Pinion is the third and best-so-far book in Jay Lake’s Clockwork Earth universe.
Pinion combines the best aspects of the first and second books in the trilogy, to make a closing book that is better than its predecessors put together. Mainspring (book one) had great descriptive writing and philosophical richness but I wanted a stronger sense of momentum. Escapement, book two, had a great pace and strong action, but I wasn’t as struck by the atmosphere or the subtext. In Pinion, the pace is brisk and the characters converge on a common goal plus there is thought-provoking conflict between free will, destiny, belief, and religion.
- Paolina comes face-to-face with Hethor, after he was totally absent in the middle book. I was glad to see him included in the narrative. They have some interesting philosophical notes to compare – and yet tedium is avoided too.
Escapement by Jay Lake is a followup/sequel to his 2007 novel Mainspring, a clockwork, steampunk travel fantasy. I liked this more than the first one – in part because the pace feels faster, but also because these particular characters clicked for me. I’m lining up the next one to read immediately.
This book takes place in the same world but now follows three new principal characters. Each of these people sets out on a journey with a particular mission or goal, and the novel follows their progress as they meet, part, and meet again. The characterization is solid and the visual detail is again as impressive as in Mainspring.
The plot gives each of the leads a good solid motivation to get underway and keep going – when characters troop around needing to go somewhere and do something, there’s always a risk that it will feel like only a quest for plot coupons. In this case, there is urgency and risk as our various heroes battle storms and troops to a satisfying conclusion.
If you enjoyed the first book, you’ll definitely like this one.
I think this was Lake’s first published novel, according to what I remember of the brag-quotes on the cover. With that in mind, I was very impressed with this writer’s obvious experience and skill. But, sometimes the scale of the effort made me a little nervous about the final destination. All in all, worth the trip. Now on my list of follow-up authors.
There is a lot of ground covered in this book. There is an angel in the first chapter, who arrives and tells our young hero that he must somehow stop the Earth’s Main Spring from winding down and causing an apocalypse.
Don’t be thrown off by the initial theology focus – it does not stay that way. This ongoing metamorphosis of theme and location may be why it took me a little longer to read the book. In some ways it made it odd that the one young man was experiencing all these things – from the almost Dickensian apprenticeship with the clockmaker, to the baroque Boston court where he tries to deliver his warning, to the airship which heads to the world’s geared equator. Excellent descriptions of the vertical forests, btw. Really a sense of scale given for such an impossible landscape.

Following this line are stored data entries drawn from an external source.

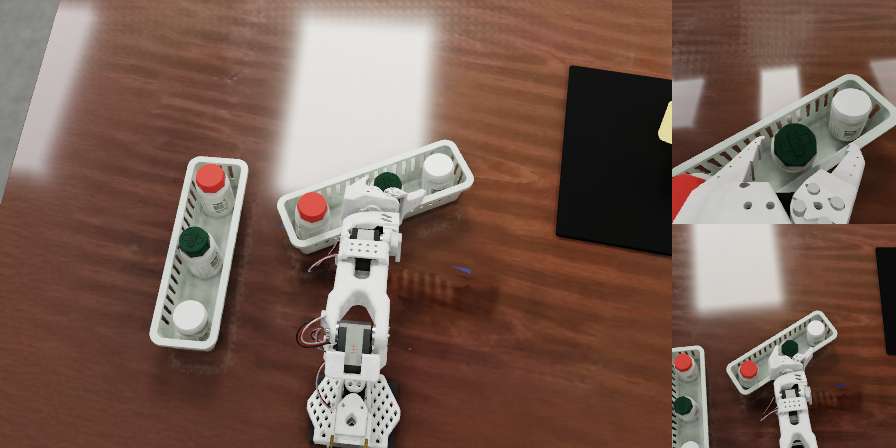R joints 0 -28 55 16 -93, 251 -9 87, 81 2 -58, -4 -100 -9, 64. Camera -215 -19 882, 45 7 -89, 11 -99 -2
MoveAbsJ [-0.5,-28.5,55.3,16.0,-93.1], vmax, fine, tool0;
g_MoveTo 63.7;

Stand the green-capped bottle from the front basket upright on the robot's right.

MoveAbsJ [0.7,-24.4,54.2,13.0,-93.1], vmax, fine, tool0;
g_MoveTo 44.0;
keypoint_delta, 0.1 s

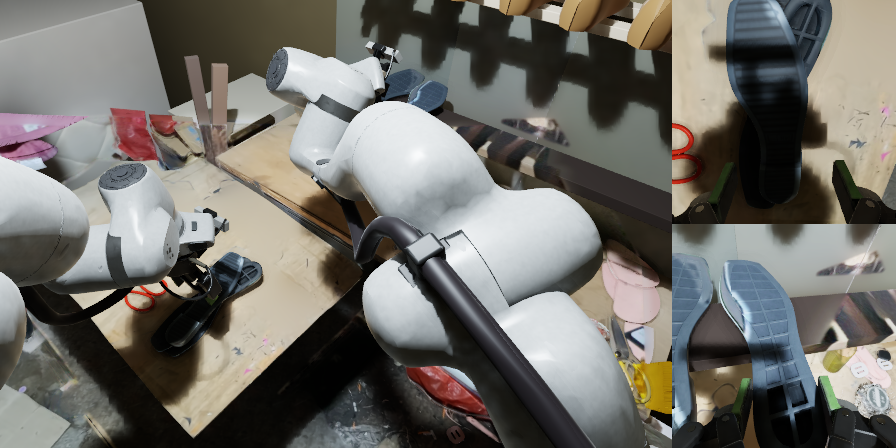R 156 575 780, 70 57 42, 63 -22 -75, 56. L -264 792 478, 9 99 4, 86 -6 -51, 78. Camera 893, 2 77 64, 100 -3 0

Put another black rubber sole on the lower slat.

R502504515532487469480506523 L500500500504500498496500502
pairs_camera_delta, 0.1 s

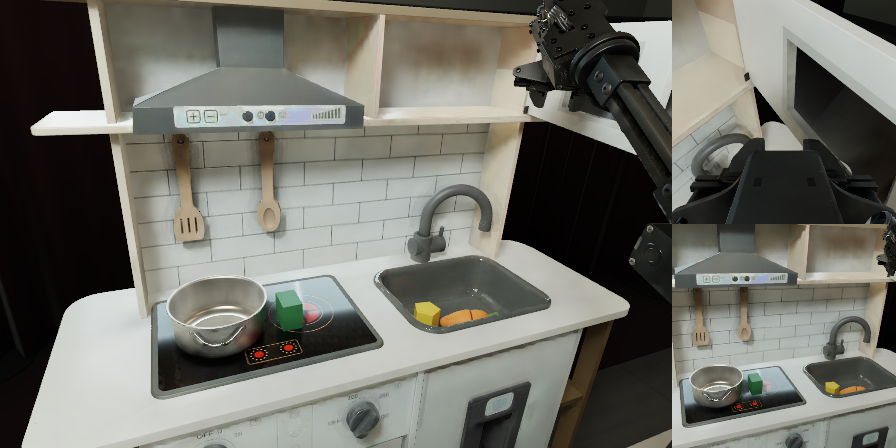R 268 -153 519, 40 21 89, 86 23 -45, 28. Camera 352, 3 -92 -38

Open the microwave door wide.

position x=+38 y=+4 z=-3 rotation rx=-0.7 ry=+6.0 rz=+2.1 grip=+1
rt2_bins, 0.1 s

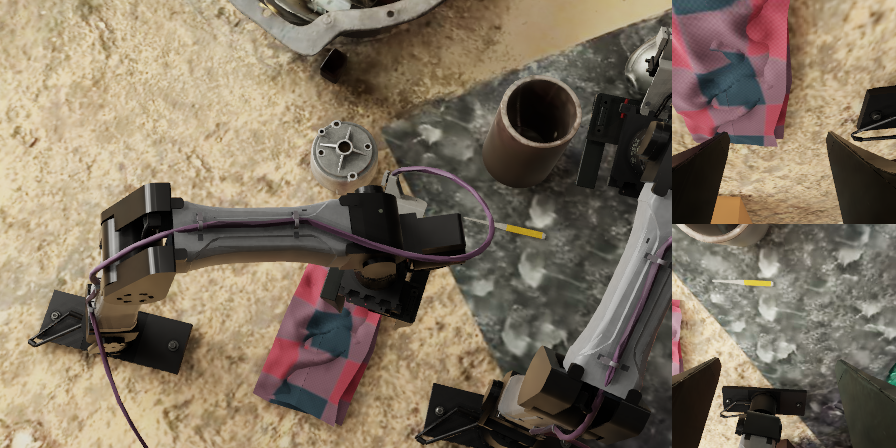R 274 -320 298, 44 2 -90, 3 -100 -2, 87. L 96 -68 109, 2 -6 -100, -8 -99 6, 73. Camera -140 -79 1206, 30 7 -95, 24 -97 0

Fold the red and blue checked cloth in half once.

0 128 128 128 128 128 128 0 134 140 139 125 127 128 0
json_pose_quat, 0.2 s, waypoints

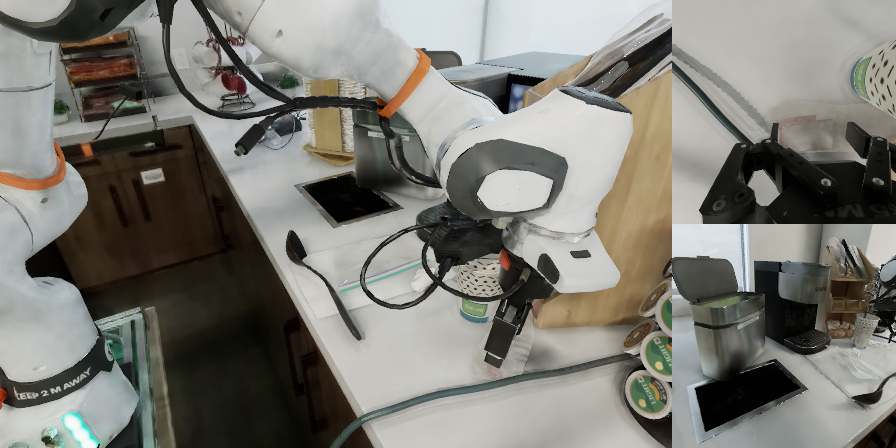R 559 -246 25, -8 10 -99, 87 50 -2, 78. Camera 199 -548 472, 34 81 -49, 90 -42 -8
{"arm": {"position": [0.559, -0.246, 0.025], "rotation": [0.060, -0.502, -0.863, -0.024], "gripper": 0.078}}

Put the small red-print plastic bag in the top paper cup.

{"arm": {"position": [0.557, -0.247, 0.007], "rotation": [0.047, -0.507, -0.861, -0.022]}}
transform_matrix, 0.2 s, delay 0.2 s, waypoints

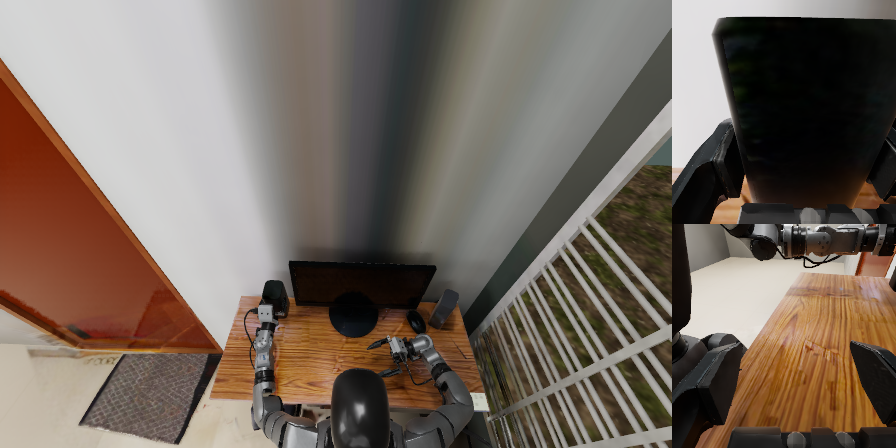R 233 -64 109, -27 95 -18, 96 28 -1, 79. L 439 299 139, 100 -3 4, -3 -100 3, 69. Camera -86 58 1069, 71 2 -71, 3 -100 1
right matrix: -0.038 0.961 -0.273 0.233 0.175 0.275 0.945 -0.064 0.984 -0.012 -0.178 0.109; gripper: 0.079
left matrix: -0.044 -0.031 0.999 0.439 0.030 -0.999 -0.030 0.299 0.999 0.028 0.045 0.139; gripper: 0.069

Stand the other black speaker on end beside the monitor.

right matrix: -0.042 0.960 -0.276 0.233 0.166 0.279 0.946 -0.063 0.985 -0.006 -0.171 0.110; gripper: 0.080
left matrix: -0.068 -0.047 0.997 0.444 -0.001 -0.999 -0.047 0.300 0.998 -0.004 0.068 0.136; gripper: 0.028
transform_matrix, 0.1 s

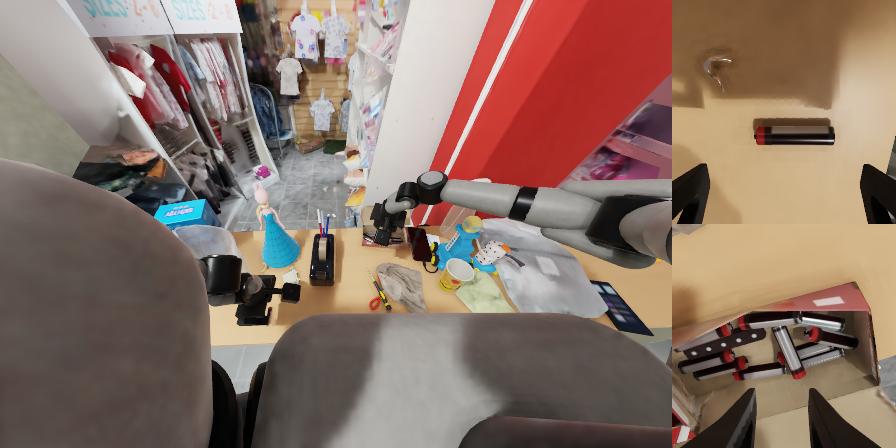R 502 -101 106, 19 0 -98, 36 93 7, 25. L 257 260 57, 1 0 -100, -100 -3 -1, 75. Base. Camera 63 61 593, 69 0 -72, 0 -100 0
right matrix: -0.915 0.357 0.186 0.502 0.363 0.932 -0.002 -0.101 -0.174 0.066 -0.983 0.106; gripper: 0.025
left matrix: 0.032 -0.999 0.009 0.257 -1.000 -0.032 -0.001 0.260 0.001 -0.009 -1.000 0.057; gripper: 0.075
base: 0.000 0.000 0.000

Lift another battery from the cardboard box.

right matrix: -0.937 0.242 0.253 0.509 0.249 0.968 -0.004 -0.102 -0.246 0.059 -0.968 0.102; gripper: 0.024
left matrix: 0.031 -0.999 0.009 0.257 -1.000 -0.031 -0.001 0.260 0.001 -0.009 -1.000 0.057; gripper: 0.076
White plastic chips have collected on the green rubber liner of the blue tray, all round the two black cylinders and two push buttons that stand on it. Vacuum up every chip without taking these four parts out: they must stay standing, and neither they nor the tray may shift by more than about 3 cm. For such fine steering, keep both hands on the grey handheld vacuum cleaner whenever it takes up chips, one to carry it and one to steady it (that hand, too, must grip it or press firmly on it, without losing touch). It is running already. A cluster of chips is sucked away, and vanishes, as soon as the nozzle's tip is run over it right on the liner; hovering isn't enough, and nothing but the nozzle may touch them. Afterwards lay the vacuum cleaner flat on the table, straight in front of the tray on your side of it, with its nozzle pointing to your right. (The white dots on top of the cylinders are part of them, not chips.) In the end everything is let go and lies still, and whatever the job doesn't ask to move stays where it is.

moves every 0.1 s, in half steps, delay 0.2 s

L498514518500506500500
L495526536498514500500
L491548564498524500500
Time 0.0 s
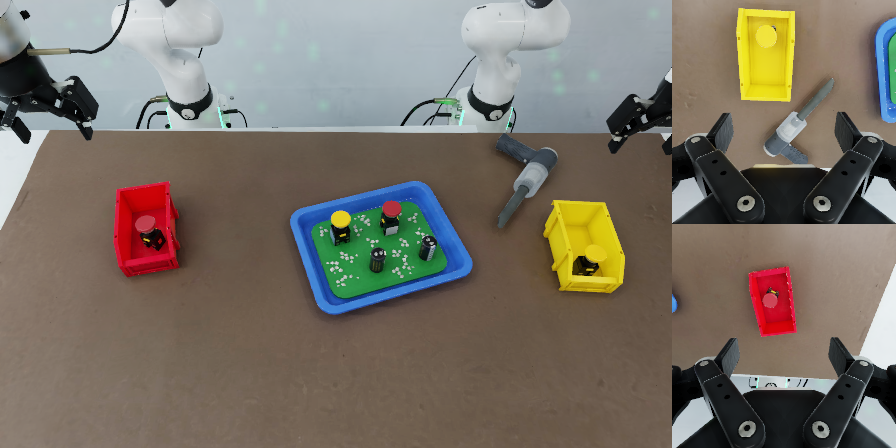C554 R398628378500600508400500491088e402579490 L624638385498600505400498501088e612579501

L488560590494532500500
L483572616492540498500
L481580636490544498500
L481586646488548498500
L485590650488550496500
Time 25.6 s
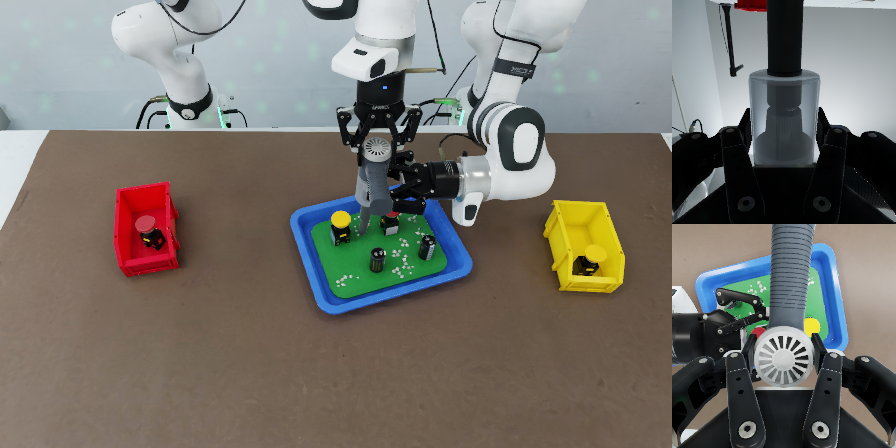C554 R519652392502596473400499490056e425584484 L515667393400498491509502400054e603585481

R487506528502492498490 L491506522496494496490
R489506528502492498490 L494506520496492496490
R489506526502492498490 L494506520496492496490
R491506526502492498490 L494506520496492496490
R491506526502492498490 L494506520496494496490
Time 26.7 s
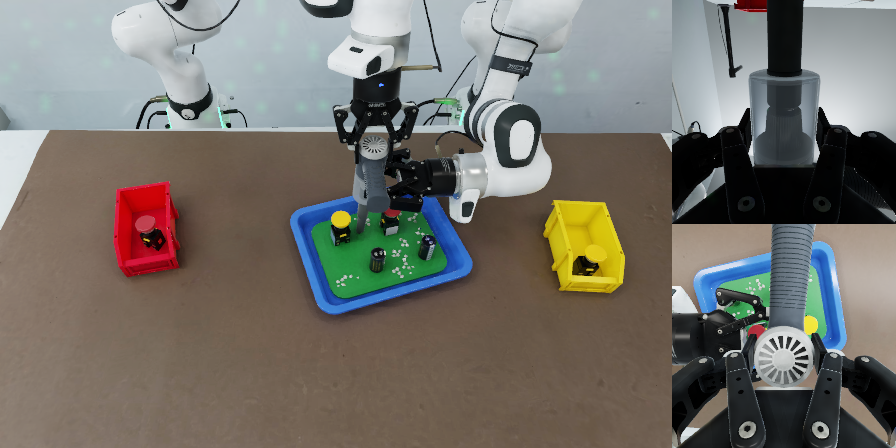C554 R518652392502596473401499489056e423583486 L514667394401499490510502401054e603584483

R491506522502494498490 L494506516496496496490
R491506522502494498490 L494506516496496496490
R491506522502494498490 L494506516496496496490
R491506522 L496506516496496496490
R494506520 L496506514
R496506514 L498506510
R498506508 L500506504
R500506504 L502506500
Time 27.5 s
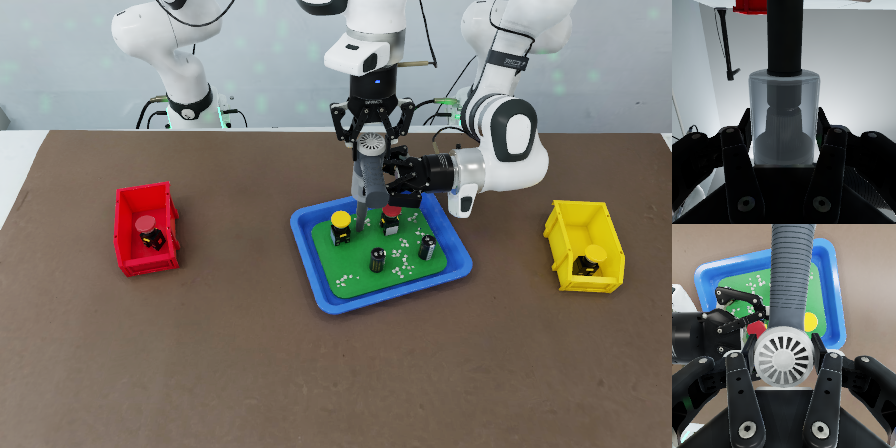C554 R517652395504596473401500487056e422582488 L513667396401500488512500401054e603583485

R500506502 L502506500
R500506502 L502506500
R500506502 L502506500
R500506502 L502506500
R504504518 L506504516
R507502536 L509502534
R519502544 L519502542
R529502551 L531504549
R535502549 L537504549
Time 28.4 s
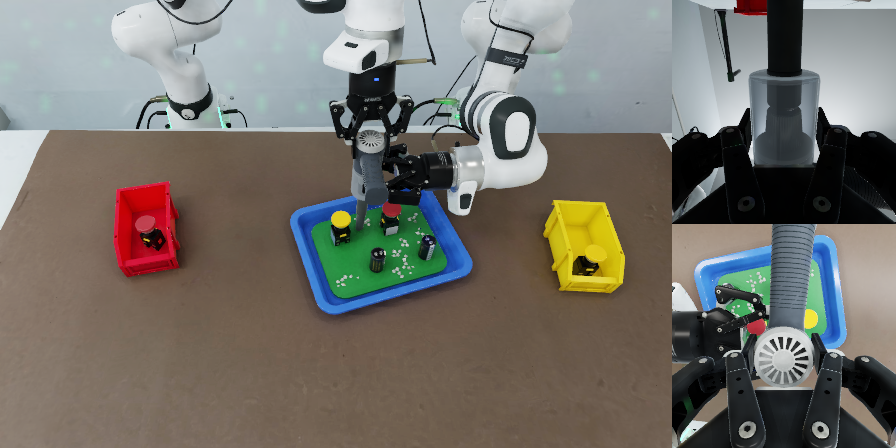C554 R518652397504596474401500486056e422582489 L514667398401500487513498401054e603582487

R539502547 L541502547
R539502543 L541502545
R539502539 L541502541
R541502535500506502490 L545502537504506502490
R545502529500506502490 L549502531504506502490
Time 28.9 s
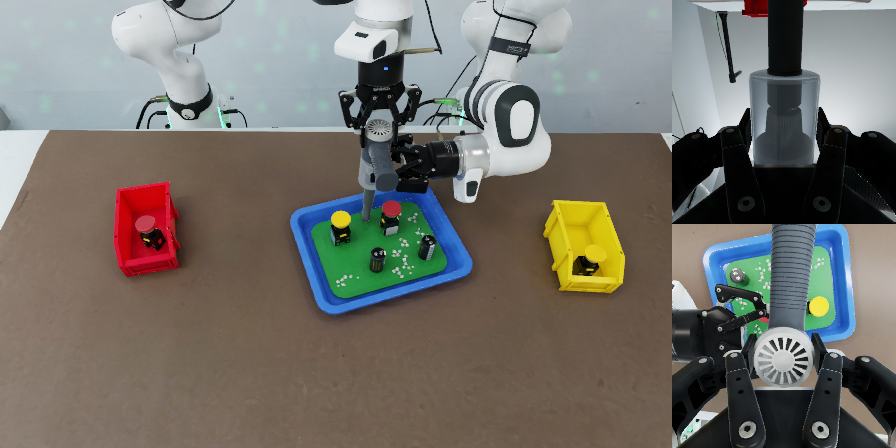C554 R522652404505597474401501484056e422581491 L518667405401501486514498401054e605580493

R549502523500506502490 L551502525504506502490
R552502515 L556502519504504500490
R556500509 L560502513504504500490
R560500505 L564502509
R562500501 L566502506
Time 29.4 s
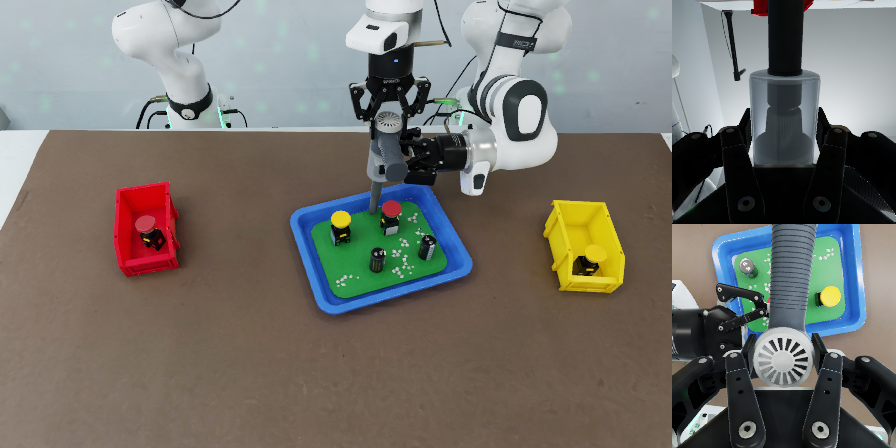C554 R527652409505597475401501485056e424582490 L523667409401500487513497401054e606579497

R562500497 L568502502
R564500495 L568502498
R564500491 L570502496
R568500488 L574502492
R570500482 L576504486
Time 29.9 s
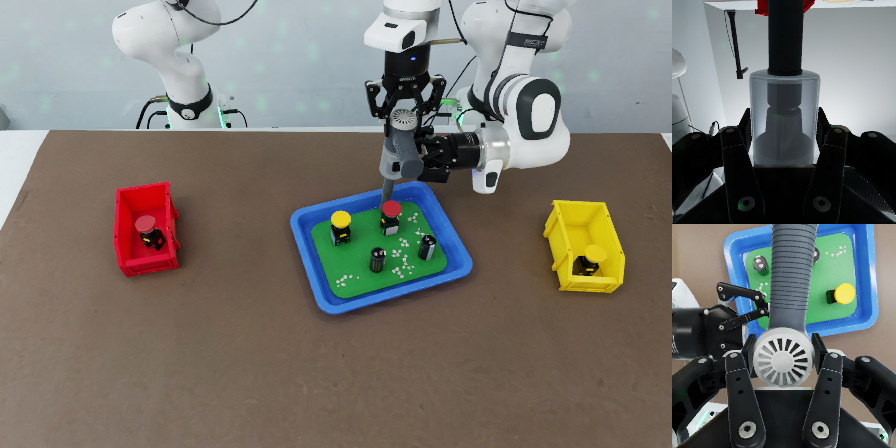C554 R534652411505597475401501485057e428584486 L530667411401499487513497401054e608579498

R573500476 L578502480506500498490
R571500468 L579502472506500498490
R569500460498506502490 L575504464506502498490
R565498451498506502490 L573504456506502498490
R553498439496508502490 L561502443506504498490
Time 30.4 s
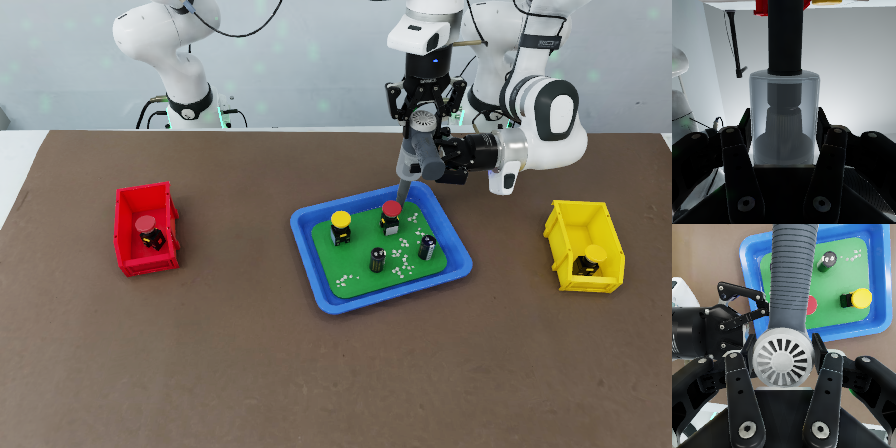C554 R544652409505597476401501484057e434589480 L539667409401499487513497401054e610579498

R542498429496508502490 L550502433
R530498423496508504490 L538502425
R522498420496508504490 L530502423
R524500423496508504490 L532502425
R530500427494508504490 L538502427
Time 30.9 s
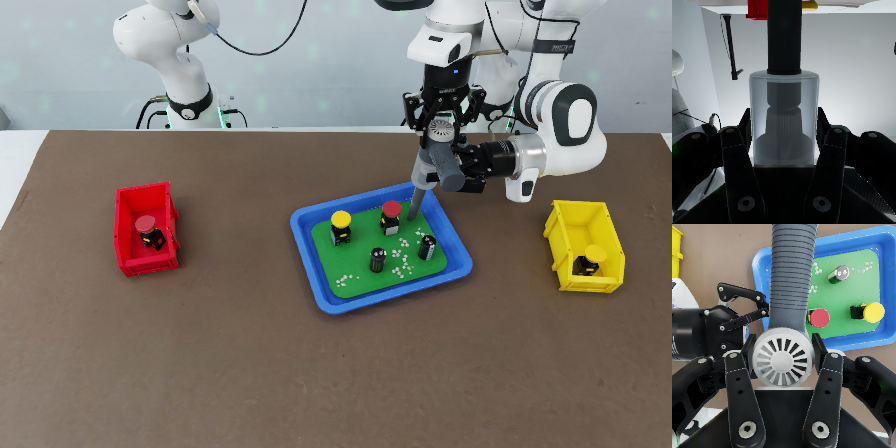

So, our young hero treks hither and yon collecting plot coupons and sees some interesting/fascinating parts of this clockwork world. Not slamming the construction of the story, just saying that there’s no loitering about – it’s go-go-go.
The book reaches a resolution, but not to the extent that it rules out sequels to finish saving the world, but not leaving you totally hanging. Overall, it’s thoroughly atmospheric and a tiny bit draggy in parts, maybe because I was trying to catch my breath and say ‘wait, we are where & doing what now?’… but an interesting experience.
Lucky I read this! When I saw the cover, I thought this was some other steampunk angel story, which I started and rejected in the days before this blog. I am happy to report, this is not that book with the gruesome vivisection of angels to convert their energy to fuel. I still don’t want to read more of that other one.
The tone of Mainspring reminds me of the Monster Blood Tattoo YA series, in that the central character is a newcomer to the world of intrigue. And, steampunk/magic of course.